Of course, observing da Vinci’s work firsthand is no easy process; his paintings are among some of the most valuable and most closely guarded in the world.
“In order to study them the way I wanted to, I needed to see them without glass or frames,” Fiorani said. “I was able to do so for almost all of them – a work of years.”
To see the Mona Lisa, for example, Fiorani flew to France (before the pandemic) and joined a handful of fellow art historians there for the same purpose. For one day only, conservators carefully removed the painting from its frame and case, displaying it only on an easel and, later, on a flat table for close inspection.
“When I finally saw it flat on the table, without anything around it, that was the first time I saw it as a painting rather than as an icon,” Fiorani said. “It was one of those very special days.”
Da Vinci probably wouldn’t be your favorite boss.
Asked to recount other tidbits she has learned about da Vinci, Fiorani acknowledged that he likely would not win any “Manager of the Year” awards, genius though he might have been.
“His workshop was probably a tough place to be,” she said. “He played favorites, and stoked competition among his pupils and his assistants.”
Da Vinci’s pupils and assistants did most of the actual painting, she said.
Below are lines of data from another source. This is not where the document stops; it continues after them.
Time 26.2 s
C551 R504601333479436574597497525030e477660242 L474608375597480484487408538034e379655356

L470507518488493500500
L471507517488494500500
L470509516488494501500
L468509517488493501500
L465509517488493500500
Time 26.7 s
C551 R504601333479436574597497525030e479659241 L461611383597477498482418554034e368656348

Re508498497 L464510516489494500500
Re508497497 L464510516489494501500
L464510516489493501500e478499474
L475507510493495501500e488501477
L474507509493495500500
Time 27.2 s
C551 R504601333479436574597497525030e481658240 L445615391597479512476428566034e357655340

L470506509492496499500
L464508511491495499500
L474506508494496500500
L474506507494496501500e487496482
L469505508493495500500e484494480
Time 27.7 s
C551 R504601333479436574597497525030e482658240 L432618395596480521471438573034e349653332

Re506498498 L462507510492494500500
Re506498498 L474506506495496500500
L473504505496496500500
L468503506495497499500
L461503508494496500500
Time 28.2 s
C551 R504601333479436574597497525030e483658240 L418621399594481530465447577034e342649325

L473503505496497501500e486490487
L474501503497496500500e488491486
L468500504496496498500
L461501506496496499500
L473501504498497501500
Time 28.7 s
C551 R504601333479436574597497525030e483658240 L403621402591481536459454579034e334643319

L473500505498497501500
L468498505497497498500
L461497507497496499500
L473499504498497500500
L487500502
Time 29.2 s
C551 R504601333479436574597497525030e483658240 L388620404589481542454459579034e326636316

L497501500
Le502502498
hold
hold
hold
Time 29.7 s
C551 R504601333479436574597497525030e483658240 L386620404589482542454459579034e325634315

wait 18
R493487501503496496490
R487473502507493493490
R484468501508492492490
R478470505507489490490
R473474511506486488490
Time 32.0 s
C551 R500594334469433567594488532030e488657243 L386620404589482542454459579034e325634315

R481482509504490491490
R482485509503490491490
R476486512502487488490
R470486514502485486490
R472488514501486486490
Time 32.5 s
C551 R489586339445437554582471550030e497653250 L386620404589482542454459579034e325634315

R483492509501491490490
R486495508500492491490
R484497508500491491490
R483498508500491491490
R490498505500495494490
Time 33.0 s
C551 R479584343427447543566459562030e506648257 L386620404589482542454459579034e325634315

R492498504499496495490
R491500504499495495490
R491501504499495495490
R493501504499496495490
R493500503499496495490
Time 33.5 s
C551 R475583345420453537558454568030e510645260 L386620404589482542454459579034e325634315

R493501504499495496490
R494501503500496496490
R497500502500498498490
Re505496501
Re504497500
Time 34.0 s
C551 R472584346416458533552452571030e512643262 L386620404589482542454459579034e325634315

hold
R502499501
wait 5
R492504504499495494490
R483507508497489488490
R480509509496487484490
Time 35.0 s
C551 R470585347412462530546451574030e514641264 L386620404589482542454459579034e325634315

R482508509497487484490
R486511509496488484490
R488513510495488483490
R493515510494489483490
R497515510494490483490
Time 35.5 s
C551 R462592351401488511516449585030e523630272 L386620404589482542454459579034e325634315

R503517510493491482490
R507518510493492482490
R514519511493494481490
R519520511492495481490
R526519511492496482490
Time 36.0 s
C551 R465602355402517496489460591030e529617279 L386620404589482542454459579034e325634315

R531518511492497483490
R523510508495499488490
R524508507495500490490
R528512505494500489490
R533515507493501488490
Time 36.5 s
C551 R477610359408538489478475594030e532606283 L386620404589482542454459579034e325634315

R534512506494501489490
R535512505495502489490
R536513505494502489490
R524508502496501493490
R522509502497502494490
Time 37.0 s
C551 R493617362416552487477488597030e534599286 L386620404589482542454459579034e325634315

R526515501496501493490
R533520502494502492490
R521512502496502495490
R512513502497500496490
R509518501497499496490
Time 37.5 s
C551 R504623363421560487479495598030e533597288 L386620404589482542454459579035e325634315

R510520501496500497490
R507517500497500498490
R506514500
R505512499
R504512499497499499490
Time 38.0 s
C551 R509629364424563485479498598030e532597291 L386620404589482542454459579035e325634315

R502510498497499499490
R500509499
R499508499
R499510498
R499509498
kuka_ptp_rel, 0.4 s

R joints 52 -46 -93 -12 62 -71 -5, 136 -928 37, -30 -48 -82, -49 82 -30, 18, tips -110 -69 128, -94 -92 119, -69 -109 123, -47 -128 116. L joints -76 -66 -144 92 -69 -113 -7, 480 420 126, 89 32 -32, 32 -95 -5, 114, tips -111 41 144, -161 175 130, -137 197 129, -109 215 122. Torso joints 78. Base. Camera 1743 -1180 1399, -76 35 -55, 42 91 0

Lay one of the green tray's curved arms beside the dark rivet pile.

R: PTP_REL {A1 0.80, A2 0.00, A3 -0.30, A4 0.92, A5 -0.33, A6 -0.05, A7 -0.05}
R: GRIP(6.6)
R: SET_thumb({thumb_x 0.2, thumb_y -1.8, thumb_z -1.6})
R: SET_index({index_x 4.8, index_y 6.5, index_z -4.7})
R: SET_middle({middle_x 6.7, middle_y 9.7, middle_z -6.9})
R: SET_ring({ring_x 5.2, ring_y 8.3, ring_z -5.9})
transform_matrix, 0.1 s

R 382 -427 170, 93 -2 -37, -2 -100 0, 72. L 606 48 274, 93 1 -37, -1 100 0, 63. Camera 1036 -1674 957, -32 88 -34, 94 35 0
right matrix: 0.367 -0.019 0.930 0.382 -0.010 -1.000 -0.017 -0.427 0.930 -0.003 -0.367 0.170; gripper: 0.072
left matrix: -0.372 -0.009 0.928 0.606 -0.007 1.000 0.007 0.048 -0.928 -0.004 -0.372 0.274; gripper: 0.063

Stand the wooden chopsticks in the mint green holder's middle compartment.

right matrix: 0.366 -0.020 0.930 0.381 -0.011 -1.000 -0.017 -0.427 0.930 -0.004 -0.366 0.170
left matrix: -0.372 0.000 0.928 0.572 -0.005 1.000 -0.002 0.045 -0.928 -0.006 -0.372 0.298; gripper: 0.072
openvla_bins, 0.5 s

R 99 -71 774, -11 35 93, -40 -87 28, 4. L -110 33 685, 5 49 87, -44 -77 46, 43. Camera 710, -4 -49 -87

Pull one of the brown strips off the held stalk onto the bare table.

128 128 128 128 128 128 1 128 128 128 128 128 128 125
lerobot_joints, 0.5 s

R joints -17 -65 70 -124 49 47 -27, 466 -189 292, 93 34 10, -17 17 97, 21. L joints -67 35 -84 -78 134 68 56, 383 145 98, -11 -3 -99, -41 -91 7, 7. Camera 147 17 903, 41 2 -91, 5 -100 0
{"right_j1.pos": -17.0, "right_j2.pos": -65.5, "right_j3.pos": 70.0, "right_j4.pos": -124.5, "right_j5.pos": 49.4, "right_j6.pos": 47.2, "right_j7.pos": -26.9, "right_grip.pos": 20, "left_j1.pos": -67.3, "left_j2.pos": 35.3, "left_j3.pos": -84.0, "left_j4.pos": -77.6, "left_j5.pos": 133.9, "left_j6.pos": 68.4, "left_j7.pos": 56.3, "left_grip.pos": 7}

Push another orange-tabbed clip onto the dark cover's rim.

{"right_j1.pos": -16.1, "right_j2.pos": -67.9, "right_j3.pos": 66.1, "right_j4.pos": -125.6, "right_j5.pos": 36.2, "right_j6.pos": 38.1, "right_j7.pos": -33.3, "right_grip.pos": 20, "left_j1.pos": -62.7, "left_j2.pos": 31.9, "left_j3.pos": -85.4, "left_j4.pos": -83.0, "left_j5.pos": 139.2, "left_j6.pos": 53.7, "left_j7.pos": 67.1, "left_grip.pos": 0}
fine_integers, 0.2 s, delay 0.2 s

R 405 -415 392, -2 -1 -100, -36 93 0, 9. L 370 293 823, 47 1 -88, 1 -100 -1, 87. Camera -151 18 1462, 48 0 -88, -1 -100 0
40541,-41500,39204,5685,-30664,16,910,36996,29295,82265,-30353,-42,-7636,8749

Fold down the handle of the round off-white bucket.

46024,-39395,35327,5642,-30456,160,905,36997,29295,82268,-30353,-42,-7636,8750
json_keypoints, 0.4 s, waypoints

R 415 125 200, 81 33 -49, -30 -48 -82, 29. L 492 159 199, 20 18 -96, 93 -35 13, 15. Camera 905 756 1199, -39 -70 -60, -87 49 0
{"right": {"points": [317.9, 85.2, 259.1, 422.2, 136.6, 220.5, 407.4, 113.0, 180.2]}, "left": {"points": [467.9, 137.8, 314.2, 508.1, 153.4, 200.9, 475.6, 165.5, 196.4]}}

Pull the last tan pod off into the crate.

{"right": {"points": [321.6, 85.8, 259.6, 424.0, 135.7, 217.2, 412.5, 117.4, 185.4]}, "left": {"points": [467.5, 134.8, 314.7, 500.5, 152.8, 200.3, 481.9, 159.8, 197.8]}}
There are only a handful of known works actually painted by da Vinci himself.
“It’s interesting, this notion of ‘genius’ as something singular and individualized,” Fiorani said. “He actually got a lot of help.”
That is part of what she hopes readers learn from her book – a more holistic view of da Vinci as someone influenced by his time, by thinkers in Italy and beyond, and by both art and science. He was someone who thought the art of painting was a technique for revealing the human soul, Fiorani said, and shadow drawings provided him with the science to do so.
“I hope they take away the fact that he was incredibly productive at the time, when art and science were not separated as they tend to be today, and the kind of creativity that can come from that synergy,” she said. “There are plenty of good reasons why the arts and the sciences and various disciplines are so heavily specialized, but at the same time, I think we should always value those moments of interaction and opportunities they can bring.”